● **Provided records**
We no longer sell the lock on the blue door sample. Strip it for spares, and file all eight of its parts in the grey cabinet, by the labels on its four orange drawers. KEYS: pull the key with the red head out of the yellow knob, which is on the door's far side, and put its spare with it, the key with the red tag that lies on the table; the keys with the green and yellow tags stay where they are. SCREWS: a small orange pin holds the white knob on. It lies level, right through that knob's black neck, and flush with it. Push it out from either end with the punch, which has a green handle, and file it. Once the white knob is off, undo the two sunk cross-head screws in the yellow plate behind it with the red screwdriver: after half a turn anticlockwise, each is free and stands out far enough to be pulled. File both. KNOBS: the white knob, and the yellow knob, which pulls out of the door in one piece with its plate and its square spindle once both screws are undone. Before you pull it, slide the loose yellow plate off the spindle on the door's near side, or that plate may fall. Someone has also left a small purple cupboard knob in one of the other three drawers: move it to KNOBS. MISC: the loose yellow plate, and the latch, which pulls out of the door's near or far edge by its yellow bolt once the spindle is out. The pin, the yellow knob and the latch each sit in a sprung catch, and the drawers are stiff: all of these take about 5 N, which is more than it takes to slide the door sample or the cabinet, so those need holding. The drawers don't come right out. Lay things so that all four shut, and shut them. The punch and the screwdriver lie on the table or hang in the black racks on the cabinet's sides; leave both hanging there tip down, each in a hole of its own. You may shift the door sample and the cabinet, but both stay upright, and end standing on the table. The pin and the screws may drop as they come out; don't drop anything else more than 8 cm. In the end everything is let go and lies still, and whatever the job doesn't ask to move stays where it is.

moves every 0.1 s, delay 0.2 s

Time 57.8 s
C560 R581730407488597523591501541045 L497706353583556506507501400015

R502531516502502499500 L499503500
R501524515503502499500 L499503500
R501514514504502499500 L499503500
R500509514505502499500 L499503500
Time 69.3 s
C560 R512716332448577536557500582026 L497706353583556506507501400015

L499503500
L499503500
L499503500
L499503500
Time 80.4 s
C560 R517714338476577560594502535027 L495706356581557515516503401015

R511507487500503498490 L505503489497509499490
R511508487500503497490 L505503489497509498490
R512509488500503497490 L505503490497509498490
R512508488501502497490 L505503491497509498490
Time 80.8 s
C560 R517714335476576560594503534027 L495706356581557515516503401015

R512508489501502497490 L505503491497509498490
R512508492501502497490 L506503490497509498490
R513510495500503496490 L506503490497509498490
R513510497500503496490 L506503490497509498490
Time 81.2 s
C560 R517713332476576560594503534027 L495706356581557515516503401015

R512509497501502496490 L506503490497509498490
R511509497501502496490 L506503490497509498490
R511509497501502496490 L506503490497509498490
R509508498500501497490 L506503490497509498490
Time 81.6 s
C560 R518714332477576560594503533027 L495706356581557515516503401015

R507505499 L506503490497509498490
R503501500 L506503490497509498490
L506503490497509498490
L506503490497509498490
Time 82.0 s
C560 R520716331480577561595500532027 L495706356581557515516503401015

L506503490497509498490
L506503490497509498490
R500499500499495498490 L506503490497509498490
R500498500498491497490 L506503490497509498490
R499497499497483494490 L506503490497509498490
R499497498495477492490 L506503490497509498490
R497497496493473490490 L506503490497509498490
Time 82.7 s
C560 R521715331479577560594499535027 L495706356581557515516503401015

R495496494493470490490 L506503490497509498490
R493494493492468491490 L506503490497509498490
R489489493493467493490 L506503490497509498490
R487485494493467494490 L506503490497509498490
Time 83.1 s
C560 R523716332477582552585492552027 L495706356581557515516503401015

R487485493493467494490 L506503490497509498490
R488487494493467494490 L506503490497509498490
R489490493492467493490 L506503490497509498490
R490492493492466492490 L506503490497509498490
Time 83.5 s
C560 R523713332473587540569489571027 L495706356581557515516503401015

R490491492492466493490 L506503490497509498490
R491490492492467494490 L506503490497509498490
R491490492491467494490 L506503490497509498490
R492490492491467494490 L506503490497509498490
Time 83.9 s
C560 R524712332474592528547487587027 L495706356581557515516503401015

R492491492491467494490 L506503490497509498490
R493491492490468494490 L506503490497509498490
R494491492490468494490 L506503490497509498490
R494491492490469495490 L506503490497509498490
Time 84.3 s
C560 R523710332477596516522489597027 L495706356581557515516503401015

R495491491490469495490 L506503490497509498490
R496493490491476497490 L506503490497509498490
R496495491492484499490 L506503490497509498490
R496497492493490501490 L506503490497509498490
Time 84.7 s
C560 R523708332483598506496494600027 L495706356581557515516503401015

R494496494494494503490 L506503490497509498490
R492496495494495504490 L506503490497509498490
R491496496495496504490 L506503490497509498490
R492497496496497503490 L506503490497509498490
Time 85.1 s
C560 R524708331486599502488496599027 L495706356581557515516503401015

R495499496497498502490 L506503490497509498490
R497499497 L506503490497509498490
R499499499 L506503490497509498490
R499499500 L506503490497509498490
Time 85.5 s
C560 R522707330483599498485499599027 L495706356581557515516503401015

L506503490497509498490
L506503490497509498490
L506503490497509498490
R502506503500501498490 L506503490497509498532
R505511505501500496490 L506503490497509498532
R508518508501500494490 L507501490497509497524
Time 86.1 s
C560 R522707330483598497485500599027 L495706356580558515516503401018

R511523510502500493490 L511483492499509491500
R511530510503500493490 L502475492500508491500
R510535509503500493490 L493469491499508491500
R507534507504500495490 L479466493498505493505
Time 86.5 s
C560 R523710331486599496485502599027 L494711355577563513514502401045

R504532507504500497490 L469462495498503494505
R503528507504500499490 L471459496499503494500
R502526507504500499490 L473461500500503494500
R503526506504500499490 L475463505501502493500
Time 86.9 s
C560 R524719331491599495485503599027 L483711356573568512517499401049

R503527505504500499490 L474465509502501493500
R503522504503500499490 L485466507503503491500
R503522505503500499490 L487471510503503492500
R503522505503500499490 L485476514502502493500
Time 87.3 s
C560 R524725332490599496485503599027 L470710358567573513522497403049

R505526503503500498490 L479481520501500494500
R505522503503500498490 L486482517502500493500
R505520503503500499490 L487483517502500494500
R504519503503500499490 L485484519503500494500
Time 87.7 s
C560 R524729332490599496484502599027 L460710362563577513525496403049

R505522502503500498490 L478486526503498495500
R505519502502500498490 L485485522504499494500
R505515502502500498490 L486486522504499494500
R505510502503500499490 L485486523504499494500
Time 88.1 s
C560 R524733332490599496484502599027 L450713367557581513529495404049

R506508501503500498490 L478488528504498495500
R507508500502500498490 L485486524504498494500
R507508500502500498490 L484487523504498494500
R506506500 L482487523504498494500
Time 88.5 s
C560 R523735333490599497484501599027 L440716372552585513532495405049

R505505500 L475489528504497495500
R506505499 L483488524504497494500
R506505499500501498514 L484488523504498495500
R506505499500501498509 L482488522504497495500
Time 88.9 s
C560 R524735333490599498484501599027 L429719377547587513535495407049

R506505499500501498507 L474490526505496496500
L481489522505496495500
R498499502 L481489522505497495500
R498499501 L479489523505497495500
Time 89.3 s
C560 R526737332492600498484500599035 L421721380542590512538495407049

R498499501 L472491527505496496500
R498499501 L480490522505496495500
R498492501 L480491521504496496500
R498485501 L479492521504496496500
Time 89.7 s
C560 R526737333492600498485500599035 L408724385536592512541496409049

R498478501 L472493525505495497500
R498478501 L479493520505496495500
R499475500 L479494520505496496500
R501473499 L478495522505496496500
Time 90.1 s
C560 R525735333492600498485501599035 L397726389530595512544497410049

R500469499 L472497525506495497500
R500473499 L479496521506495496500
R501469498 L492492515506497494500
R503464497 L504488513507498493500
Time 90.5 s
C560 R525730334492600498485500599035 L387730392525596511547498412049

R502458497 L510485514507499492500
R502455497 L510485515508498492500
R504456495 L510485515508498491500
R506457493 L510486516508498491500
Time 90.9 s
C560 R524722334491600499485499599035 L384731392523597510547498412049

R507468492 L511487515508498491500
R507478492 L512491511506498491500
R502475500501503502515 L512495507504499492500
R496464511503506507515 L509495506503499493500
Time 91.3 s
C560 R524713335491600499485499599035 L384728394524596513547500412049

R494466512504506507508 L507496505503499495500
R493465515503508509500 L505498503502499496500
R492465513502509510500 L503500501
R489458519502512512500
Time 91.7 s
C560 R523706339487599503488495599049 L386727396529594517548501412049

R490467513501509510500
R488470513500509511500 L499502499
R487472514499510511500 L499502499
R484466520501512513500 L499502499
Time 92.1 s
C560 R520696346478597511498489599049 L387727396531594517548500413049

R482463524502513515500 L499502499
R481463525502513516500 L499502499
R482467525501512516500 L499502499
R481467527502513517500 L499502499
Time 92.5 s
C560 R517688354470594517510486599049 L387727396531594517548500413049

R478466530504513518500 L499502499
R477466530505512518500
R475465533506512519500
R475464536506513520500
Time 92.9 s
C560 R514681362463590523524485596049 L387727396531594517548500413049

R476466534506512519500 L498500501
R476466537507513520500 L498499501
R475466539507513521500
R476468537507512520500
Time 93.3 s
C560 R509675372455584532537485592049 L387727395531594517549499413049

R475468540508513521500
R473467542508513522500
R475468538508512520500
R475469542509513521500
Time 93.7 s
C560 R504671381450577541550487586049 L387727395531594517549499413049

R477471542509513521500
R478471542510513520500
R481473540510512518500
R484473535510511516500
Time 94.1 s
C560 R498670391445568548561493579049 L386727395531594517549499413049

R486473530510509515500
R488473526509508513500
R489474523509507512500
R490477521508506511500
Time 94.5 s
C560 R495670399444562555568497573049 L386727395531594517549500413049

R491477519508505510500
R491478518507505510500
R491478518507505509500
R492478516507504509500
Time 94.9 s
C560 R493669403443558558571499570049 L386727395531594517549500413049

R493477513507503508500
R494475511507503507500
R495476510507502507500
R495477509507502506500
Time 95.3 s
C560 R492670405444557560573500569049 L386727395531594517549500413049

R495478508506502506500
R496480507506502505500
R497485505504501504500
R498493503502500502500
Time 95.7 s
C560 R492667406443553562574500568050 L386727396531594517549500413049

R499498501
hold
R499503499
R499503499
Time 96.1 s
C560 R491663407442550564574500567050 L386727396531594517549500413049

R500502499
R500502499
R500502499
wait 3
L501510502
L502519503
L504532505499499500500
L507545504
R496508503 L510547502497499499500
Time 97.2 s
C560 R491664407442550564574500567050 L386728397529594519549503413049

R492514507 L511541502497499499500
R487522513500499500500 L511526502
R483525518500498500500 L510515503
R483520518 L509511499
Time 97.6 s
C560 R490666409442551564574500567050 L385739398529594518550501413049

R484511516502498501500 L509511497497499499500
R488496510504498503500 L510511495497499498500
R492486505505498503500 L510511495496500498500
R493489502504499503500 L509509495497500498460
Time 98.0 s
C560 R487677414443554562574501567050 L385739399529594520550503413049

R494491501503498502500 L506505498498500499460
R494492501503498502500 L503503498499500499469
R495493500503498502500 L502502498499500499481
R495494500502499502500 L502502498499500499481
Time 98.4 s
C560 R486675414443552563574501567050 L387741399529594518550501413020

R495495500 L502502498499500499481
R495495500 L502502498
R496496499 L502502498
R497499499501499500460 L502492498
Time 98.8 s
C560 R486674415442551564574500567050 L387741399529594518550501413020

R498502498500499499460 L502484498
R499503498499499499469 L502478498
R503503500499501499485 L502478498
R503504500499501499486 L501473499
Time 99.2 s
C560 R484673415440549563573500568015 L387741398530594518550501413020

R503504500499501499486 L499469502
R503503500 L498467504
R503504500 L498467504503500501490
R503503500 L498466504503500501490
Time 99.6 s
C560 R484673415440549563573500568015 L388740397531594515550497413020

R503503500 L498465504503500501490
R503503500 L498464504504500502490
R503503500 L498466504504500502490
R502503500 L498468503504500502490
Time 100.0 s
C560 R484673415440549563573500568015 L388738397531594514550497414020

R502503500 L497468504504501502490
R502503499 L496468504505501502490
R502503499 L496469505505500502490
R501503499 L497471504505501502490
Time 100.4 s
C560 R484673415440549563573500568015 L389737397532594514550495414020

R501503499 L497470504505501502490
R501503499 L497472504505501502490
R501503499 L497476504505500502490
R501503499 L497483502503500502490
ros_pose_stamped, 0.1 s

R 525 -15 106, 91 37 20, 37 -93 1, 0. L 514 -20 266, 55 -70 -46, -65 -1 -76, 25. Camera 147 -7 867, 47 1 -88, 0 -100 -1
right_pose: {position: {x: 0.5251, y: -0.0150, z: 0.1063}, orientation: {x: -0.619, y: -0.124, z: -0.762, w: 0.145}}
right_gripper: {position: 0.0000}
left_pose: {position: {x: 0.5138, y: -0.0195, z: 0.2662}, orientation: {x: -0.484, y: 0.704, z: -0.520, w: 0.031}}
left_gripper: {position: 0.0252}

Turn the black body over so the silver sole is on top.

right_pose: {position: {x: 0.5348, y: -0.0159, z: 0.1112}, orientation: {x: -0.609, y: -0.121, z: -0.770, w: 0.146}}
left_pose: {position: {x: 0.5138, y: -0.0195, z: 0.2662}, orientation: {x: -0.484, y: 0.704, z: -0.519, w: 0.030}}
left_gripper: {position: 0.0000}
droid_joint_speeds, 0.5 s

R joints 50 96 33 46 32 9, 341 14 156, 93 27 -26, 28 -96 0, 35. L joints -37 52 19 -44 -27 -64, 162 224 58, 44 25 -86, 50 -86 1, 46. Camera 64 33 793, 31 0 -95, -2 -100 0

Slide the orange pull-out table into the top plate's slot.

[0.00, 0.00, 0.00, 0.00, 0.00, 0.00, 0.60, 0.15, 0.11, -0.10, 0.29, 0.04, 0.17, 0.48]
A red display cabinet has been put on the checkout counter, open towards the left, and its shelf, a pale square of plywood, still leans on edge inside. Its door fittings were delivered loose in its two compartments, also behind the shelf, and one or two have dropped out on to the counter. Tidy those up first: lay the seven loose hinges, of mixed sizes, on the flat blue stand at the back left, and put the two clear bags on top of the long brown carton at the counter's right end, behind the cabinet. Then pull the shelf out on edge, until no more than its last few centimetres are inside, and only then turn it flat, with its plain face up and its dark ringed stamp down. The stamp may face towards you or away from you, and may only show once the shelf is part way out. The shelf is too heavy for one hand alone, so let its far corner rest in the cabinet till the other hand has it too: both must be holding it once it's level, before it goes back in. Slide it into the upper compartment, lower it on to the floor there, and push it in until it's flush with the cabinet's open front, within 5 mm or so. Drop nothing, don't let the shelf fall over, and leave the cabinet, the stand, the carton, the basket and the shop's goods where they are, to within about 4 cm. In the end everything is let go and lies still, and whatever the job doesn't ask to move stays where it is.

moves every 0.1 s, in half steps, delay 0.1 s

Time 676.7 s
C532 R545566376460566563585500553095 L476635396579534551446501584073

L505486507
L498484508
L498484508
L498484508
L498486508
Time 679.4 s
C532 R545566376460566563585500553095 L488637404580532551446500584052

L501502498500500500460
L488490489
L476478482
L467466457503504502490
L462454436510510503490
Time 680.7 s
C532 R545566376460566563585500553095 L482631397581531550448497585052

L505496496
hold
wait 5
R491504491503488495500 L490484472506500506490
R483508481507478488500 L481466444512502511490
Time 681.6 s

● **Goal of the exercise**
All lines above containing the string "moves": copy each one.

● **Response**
moves every 0.1 s, delay 0.2 s
moves every 0.1 s, in half steps, delay 0.1 s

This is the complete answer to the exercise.